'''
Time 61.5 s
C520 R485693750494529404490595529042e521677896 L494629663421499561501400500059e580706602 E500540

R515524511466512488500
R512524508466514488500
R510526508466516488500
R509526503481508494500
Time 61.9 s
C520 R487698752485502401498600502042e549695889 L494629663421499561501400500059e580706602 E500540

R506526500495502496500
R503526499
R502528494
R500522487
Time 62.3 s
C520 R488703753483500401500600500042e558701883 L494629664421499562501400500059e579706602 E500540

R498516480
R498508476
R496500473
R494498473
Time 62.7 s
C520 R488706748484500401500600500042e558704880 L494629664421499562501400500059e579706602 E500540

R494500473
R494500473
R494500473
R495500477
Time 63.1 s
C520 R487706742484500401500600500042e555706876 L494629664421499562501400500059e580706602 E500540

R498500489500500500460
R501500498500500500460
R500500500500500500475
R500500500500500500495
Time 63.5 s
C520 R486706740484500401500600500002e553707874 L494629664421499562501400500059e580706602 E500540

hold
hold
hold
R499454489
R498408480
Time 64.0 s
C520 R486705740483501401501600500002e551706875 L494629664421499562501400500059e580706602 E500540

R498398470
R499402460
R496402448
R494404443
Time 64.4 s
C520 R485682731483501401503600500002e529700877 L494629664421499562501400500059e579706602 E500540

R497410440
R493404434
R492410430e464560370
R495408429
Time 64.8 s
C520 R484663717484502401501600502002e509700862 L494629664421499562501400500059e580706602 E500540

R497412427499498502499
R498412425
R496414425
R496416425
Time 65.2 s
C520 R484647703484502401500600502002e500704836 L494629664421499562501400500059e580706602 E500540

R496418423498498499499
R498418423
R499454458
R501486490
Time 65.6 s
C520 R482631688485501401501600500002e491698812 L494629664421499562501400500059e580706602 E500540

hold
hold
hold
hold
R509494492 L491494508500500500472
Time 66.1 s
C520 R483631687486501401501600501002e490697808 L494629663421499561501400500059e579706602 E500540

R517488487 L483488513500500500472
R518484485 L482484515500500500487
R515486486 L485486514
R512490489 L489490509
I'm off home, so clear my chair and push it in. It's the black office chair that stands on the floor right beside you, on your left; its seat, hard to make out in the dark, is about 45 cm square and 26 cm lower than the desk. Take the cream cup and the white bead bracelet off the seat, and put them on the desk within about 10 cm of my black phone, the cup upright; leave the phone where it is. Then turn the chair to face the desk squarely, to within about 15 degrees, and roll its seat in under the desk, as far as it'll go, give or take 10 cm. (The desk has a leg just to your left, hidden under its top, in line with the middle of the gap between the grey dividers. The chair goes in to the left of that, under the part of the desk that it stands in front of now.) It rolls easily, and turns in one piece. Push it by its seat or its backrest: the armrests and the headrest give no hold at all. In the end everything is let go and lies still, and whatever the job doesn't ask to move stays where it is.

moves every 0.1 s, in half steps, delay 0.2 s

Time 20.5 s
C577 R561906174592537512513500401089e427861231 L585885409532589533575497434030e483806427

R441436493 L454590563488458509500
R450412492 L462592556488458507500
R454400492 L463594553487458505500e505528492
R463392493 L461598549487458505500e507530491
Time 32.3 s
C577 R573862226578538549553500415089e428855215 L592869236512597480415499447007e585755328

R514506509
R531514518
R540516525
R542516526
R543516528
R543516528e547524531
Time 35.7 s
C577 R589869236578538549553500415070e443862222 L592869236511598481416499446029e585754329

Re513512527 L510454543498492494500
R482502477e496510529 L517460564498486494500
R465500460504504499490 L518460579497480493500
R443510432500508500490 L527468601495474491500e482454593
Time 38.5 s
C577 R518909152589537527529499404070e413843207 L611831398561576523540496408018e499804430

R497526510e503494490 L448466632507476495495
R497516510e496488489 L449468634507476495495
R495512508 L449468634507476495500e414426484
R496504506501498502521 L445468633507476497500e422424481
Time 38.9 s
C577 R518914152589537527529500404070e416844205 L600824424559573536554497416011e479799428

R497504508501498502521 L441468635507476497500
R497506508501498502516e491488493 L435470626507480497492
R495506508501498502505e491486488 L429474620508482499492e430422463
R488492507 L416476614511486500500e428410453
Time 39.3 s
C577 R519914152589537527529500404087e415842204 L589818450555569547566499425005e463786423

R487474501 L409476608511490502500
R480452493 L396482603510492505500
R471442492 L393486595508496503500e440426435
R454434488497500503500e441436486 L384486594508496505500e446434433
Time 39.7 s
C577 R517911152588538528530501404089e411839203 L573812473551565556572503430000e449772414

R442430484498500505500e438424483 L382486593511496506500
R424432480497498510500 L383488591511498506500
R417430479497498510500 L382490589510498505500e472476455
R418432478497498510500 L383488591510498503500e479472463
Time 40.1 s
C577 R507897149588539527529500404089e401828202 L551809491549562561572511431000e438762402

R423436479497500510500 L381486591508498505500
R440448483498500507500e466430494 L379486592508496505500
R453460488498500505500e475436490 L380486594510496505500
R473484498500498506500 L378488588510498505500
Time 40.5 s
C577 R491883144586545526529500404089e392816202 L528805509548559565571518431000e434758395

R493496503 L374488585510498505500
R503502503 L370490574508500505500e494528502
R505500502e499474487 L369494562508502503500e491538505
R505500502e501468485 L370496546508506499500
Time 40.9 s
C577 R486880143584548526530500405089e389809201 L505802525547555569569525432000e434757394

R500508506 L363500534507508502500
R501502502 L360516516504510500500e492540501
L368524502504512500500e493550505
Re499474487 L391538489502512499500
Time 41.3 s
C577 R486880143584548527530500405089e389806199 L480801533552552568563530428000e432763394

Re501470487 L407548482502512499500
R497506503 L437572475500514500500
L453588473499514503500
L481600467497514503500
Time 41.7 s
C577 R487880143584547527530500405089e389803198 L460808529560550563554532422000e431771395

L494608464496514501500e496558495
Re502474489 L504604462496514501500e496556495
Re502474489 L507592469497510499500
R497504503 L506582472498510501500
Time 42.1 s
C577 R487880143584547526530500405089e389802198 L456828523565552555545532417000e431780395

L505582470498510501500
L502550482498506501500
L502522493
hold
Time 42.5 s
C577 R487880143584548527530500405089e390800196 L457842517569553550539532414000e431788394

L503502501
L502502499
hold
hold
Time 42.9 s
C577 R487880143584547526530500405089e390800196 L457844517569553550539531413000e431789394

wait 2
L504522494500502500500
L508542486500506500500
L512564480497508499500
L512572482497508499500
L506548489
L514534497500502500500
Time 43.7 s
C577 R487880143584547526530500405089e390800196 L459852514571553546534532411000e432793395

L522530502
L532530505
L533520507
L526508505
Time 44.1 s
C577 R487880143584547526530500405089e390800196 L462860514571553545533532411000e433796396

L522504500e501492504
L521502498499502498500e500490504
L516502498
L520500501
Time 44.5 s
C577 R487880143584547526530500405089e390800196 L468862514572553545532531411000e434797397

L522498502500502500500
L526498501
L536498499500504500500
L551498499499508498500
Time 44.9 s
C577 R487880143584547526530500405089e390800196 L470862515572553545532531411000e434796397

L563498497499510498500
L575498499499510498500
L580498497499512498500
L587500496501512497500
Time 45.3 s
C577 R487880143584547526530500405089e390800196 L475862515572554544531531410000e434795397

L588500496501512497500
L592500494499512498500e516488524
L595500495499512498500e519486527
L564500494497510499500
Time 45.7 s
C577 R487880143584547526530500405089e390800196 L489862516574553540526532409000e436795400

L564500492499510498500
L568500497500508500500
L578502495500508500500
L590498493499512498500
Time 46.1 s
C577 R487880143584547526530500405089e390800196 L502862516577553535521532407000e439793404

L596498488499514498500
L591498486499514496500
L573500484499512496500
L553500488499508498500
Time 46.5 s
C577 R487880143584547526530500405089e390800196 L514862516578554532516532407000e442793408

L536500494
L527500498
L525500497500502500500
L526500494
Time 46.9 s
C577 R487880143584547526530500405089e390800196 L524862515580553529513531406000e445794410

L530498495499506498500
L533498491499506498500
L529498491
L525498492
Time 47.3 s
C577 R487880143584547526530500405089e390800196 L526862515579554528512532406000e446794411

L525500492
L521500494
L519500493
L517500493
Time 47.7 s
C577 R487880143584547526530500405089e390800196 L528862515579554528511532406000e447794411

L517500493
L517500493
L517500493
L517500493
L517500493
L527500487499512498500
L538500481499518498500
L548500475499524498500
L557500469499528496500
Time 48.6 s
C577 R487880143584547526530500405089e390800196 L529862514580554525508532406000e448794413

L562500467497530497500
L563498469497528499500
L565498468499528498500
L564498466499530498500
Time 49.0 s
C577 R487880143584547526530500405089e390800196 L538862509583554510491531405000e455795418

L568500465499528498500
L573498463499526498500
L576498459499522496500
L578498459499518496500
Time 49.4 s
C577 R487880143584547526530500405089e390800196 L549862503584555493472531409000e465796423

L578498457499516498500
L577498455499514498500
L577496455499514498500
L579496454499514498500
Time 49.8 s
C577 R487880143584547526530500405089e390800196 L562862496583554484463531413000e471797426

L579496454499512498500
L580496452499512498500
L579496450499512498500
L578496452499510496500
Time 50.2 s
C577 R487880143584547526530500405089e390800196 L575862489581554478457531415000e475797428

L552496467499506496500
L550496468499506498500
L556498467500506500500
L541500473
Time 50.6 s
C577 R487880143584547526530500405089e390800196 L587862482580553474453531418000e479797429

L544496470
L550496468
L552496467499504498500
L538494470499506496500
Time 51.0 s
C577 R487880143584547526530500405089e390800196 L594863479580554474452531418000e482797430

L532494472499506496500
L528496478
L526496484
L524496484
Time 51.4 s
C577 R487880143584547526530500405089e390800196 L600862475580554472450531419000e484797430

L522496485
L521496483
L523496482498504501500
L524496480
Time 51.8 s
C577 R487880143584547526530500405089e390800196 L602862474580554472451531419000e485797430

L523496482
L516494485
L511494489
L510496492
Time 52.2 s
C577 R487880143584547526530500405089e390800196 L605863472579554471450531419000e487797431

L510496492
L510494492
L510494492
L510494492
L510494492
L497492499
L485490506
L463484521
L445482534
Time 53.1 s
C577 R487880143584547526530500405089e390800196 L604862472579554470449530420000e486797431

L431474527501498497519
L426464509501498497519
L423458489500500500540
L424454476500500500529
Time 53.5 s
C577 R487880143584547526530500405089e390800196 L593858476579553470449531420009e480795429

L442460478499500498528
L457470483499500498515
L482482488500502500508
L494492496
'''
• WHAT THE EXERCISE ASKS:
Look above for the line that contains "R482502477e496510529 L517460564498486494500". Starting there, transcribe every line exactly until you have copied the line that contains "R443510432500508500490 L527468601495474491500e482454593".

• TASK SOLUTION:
R482502477e496510529 L517460564498486494500
R465500460504504499490 L518460579497480493500
R443510432500508500490 L527468601495474491500e482454593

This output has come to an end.